What if we thought of every person on the other side of the TV screen as our brother or sister – Palestinian and Israeli alike?* What if we offered good wine to everyone we invite into our homes through Facebook? What if we saw the person in the street wearing the Star of David not as a representative of a country she may never have been to, but as a real person who needs to see a friendly face? And what if we insisted on making a nice cup of tea for anyone we engaged with online – metaphorically speaking?
That’s the first thing I do for someone who comes through the door of my home, dedicated to the gods and spirits as it is. I learnt that from my Irish (Catholic) family. Everything I say in this home needs to be honourable. I need to start thinking of the people I engage with online as sitting in my living room, holding a cup of tea that I made for them, refusing the cake that I keep offering them to the point of mild mutual annoyance. Sitting under a Brighid’s cross that hangs on the wall.
We are not Other. We are the same. I think we need to start there. I think I need to start there.
I’m so, so tired. I’m writing this in tears, for everyone involved, on any level. For my wife. For their family. For my friends without air-raid shelters whose safety I’m concerned about. Most of all, for the Palestinians being killed in the thousands. This is a conflict that is so emotive, for a lot of us. And I can’t be on Facebook, or really ask for support anywhere, because I get shouted down. But ultimately, my feelings (as a non-involved, incredibly privileged, very safe person) don’t matter. It’s my behaviour that matters, and that needs to be honourable.
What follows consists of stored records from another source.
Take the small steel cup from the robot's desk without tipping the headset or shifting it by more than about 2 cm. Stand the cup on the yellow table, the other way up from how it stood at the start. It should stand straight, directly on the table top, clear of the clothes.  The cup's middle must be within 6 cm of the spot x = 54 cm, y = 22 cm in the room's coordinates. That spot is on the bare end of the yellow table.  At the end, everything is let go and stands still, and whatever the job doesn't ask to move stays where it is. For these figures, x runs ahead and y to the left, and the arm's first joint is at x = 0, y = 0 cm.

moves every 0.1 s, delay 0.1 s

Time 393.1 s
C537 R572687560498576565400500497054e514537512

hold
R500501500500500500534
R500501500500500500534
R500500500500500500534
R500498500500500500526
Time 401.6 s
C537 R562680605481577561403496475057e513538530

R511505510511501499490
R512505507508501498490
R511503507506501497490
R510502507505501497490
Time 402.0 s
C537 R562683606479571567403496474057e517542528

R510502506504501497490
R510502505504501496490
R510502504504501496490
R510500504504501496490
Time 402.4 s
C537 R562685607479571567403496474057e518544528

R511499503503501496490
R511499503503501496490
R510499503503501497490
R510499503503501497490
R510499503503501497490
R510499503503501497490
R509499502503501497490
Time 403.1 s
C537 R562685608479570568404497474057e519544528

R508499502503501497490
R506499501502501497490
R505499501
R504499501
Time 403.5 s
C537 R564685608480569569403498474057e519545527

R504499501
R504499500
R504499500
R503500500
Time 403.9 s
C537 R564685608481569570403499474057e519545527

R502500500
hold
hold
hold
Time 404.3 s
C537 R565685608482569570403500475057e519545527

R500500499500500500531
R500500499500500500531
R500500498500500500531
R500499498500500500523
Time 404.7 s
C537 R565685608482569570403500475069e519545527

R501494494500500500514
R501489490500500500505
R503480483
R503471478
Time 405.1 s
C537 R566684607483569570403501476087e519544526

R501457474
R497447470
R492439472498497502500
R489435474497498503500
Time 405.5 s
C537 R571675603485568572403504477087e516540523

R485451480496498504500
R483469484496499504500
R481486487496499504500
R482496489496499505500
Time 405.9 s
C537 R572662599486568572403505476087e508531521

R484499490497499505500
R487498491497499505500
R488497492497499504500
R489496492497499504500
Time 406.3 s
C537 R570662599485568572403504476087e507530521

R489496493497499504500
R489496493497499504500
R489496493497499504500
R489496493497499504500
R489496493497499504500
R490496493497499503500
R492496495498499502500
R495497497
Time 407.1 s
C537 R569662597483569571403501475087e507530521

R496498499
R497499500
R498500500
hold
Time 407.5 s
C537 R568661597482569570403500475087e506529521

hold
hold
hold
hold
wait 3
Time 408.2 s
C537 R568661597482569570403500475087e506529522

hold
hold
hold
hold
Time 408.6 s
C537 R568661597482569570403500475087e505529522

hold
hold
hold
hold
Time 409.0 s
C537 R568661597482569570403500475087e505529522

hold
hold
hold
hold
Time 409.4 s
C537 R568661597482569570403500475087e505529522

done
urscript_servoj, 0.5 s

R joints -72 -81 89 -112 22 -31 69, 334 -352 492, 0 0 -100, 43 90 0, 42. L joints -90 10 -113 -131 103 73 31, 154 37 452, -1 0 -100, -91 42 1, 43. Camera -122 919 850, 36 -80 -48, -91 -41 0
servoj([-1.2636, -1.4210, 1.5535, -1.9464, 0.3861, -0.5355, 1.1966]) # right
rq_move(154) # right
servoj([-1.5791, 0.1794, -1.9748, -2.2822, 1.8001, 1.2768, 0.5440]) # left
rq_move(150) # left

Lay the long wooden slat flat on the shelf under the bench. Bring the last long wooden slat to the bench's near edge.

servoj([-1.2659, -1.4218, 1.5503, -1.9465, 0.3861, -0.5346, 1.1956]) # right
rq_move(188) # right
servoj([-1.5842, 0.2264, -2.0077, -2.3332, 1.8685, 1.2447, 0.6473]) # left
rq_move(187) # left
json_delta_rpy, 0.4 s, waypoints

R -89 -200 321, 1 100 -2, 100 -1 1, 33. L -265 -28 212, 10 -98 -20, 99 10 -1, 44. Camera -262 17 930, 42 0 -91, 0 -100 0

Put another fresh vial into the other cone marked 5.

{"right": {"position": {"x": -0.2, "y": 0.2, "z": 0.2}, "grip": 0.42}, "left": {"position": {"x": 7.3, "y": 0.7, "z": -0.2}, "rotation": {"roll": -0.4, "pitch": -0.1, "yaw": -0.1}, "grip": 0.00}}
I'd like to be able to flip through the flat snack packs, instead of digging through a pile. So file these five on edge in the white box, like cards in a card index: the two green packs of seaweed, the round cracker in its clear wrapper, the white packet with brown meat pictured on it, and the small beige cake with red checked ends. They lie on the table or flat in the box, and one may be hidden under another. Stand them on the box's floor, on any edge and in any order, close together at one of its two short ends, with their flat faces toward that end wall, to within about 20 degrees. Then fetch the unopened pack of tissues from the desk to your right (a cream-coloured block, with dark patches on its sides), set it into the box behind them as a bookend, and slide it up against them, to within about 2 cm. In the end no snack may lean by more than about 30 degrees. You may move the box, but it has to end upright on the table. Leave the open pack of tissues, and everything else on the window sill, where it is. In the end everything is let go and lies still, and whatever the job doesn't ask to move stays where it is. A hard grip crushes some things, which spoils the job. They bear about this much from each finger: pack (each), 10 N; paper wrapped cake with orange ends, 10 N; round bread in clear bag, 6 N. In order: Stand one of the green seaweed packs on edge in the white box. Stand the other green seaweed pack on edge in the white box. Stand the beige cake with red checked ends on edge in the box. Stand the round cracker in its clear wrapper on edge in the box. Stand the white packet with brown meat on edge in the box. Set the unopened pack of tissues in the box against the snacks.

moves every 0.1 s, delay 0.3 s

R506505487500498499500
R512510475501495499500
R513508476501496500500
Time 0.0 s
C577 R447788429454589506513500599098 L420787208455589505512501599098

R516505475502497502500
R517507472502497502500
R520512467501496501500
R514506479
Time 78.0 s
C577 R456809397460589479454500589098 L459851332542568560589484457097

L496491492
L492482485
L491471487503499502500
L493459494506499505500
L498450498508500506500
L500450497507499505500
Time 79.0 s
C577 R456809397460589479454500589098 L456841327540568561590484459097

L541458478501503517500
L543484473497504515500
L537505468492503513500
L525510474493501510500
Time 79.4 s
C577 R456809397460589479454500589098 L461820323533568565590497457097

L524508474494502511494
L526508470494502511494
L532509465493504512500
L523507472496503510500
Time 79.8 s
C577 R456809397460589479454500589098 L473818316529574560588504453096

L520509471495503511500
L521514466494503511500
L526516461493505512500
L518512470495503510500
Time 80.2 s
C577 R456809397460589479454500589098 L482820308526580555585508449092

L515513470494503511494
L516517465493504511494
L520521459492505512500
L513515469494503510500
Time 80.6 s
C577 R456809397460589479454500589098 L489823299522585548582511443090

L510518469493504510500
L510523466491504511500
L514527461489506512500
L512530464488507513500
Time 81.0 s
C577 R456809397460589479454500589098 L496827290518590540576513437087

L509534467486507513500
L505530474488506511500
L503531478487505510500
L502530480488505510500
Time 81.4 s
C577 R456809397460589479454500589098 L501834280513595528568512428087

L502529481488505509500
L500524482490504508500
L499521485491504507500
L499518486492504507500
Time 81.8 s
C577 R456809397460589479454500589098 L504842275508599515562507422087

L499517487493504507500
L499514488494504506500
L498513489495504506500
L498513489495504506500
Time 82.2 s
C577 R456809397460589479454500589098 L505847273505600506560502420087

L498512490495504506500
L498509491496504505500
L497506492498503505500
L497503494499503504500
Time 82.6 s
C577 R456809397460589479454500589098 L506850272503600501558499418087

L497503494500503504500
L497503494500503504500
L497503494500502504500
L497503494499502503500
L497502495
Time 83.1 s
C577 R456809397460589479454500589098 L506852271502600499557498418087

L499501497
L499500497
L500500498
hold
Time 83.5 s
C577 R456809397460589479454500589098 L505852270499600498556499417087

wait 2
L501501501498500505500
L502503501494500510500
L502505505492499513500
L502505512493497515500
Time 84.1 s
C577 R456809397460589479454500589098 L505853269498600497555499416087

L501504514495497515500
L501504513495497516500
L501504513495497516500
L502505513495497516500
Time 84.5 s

May Brighid the Peacemaker and Morrigan the Honourable Warrior guide all my words and actions today. Face to face, and online.
Let there be peace on earth
And let it begin with me…
P.S. Members of the Druid Network are currently talking about a communal prayer/ritual for peace. I’ll share the details as we get them sorted, so others can join in.
*I say this as someone who does in fact have Israeli brothers and sisters, who treat me with wonderful hospitality. They’re not evil people, and I can never look upon their entire country and see evil people, as a result.